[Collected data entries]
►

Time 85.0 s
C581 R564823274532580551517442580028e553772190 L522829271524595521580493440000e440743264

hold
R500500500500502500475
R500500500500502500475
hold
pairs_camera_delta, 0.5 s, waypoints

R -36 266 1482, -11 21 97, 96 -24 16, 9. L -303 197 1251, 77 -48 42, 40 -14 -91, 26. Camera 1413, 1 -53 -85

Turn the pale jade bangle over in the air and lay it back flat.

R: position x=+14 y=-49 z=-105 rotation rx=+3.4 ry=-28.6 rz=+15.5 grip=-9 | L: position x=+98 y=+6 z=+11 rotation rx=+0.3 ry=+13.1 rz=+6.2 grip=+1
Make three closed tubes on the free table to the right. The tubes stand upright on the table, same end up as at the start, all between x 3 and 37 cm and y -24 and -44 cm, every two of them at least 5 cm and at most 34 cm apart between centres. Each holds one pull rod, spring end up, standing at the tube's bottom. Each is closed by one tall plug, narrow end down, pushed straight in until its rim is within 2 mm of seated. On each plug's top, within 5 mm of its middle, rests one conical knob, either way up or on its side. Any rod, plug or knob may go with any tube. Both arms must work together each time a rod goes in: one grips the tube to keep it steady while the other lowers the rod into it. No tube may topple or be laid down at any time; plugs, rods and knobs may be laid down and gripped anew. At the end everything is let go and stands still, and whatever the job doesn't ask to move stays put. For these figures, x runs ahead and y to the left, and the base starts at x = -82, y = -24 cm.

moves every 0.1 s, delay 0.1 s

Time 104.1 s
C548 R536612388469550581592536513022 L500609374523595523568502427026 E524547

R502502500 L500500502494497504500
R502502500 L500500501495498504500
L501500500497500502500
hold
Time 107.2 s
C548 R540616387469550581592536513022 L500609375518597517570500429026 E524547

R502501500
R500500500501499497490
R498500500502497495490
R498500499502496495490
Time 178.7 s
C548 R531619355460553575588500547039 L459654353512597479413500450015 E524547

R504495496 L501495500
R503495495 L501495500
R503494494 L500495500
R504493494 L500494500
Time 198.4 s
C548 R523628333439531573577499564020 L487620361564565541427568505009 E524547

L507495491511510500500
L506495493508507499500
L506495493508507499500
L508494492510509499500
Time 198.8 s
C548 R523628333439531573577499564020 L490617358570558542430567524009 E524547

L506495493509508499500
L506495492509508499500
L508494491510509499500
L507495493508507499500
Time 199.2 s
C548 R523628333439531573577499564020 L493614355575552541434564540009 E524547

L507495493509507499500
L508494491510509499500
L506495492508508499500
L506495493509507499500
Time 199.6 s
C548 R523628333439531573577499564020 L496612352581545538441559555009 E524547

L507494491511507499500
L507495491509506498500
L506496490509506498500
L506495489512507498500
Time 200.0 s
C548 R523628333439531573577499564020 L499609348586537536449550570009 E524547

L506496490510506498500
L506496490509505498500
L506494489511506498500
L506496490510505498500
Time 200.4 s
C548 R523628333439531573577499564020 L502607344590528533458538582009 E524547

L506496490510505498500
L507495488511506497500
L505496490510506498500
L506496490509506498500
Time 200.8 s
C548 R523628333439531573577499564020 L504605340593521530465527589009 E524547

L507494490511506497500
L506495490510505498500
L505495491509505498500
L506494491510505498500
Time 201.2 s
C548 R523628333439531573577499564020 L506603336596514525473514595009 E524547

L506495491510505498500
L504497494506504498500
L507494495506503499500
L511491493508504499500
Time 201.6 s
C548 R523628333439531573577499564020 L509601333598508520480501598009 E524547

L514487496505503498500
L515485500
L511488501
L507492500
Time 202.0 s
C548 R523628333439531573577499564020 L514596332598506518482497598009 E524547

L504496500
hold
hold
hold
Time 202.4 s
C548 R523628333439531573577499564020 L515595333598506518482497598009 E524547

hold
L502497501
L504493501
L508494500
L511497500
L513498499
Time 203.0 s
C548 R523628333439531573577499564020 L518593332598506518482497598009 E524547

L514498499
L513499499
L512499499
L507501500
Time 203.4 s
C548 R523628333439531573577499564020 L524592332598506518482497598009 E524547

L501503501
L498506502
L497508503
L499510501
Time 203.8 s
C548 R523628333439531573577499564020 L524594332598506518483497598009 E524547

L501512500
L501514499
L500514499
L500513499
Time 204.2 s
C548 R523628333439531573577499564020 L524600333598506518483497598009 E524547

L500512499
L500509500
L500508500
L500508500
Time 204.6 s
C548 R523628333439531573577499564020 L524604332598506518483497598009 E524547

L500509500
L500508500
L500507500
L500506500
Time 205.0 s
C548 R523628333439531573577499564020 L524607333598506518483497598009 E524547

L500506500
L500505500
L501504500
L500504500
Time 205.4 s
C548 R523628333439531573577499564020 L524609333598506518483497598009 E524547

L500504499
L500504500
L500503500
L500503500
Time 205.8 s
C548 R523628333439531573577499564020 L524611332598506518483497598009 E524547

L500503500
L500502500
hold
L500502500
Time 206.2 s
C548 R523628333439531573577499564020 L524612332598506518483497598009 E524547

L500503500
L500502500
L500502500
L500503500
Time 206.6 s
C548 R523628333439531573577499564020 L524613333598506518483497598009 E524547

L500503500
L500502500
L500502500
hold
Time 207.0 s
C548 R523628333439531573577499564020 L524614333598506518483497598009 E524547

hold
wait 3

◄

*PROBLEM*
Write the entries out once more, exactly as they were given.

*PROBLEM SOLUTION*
Time 85.0 s
C581 R564823274532580551517442580028e553772190 L522829271524595521580493440000e440743264

hold
R500500500500502500475
R500500500500502500475
hold
pairs_camera_delta, 0.5 s, waypoints

R -36 266 1482, -11 21 97, 96 -24 16, 9. L -303 197 1251, 77 -48 42, 40 -14 -91, 26. Camera 1413, 1 -53 -85

Turn the pale jade bangle over in the air and lay it back flat.

R: position x=+14 y=-49 z=-105 rotation rx=+3.4 ry=-28.6 rz=+15.5 grip=-9 | L: position x=+98 y=+6 z=+11 rotation rx=+0.3 ry=+13.1 rz=+6.2 grip=+1
Make three closed tubes on the free table to the right. The tubes stand upright on the table, same end up as at the start, all between x 3 and 37 cm and y -24 and -44 cm, every two of them at least 5 cm and at most 34 cm apart between centres. Each holds one pull rod, spring end up, standing at the tube's bottom. Each is closed by one tall plug, narrow end down, pushed straight in until its rim is within 2 mm of seated. On each plug's top, within 5 mm of its middle, rests one conical knob, either way up or on its side. Any rod, plug or knob may go with any tube. Both arms must work together each time a rod goes in: one grips the tube to keep it steady while the other lowers the rod into it. No tube may topple or be laid down at any time; plugs, rods and knobs may be laid down and gripped anew. At the end everything is let go and stands still, and whatever the job doesn't ask to move stays put. For these figures, x runs ahead and y to the left, and the base starts at x = -82, y = -24 cm.

moves every 0.1 s, delay 0.1 s

Time 104.1 s
C548 R536612388469550581592536513022 L500609374523595523568502427026 E524547

R502502500 L500500502494497504500
R502502500 L500500501495498504500
L501500500497500502500
hold
Time 107.2 s
C548 R540616387469550581592536513022 L500609375518597517570500429026 E524547

R502501500
R500500500501499497490
R498500500502497495490
R498500499502496495490
Time 178.7 s
C548 R531619355460553575588500547039 L459654353512597479413500450015 E524547

R504495496 L501495500
R503495495 L501495500
R503494494 L500495500
R504493494 L500494500
Time 198.4 s
C548 R523628333439531573577499564020 L487620361564565541427568505009 E524547

L507495491511510500500
L506495493508507499500
L506495493508507499500
L508494492510509499500
Time 198.8 s
C548 R523628333439531573577499564020 L490617358570558542430567524009 E524547

L506495493509508499500
L506495492509508499500
L508494491510509499500
L507495493508507499500
Time 199.2 s
C548 R523628333439531573577499564020 L493614355575552541434564540009 E524547

L507495493509507499500
L508494491510509499500
L506495492508508499500
L506495493509507499500
Time 199.6 s
C548 R523628333439531573577499564020 L496612352581545538441559555009 E524547

L507494491511507499500
L507495491509506498500
L506496490509506498500
L506495489512507498500
Time 200.0 s
C548 R523628333439531573577499564020 L499609348586537536449550570009 E524547

L506496490510506498500
L506496490509505498500
L506494489511506498500
L506496490510505498500
Time 200.4 s
C548 R523628333439531573577499564020 L502607344590528533458538582009 E524547

L506496490510505498500
L507495488511506497500
L505496490510506498500
L506496490509506498500
Time 200.8 s
C548 R523628333439531573577499564020 L504605340593521530465527589009 E524547

L507494490511506497500
L506495490510505498500
L505495491509505498500
L506494491510505498500
Time 201.2 s
C548 R523628333439531573577499564020 L506603336596514525473514595009 E524547

L506495491510505498500
L504497494506504498500
L507494495506503499500
L511491493508504499500
Time 201.6 s
C548 R523628333439531573577499564020 L509601333598508520480501598009 E524547

L514487496505503498500
L515485500
L511488501
L507492500
Time 202.0 s
C548 R523628333439531573577499564020 L514596332598506518482497598009 E524547

L504496500
hold
hold
hold
Time 202.4 s
C548 R523628333439531573577499564020 L515595333598506518482497598009 E524547

hold
L502497501
L504493501
L508494500
L511497500
L513498499
Time 203.0 s
C548 R523628333439531573577499564020 L518593332598506518482497598009 E524547

L514498499
L513499499
L512499499
L507501500
Time 203.4 s
C548 R523628333439531573577499564020 L524592332598506518482497598009 E524547

L501503501
L498506502
L497508503
L499510501
Time 203.8 s
C548 R523628333439531573577499564020 L524594332598506518483497598009 E524547

L501512500
L501514499
L500514499
L500513499
Time 204.2 s
C548 R523628333439531573577499564020 L524600333598506518483497598009 E524547

L500512499
L500509500
L500508500
L500508500
Time 204.6 s
C548 R523628333439531573577499564020 L524604332598506518483497598009 E524547

L500509500
L500508500
L500507500
L500506500
Time 205.0 s
C548 R523628333439531573577499564020 L524607333598506518483497598009 E524547

L500506500
L500505500
L501504500
L500504500
Time 205.4 s
C548 R523628333439531573577499564020 L524609333598506518483497598009 E524547

L500504499
L500504500
L500503500
L500503500
Time 205.8 s
C548 R523628333439531573577499564020 L524611332598506518483497598009 E524547

L500503500
L500502500
hold
L500502500
Time 206.2 s
C548 R523628333439531573577499564020 L524612332598506518483497598009 E524547

L500503500
L500502500
L500502500
L500503500
Time 206.6 s
C548 R523628333439531573577499564020 L524613333598506518483497598009 E524547

L500503500
L500502500
L500502500
hold
Time 207.0 s
C548 R523628333439531573577499564020 L524614333598506518483497598009 E524547

hold
wait 3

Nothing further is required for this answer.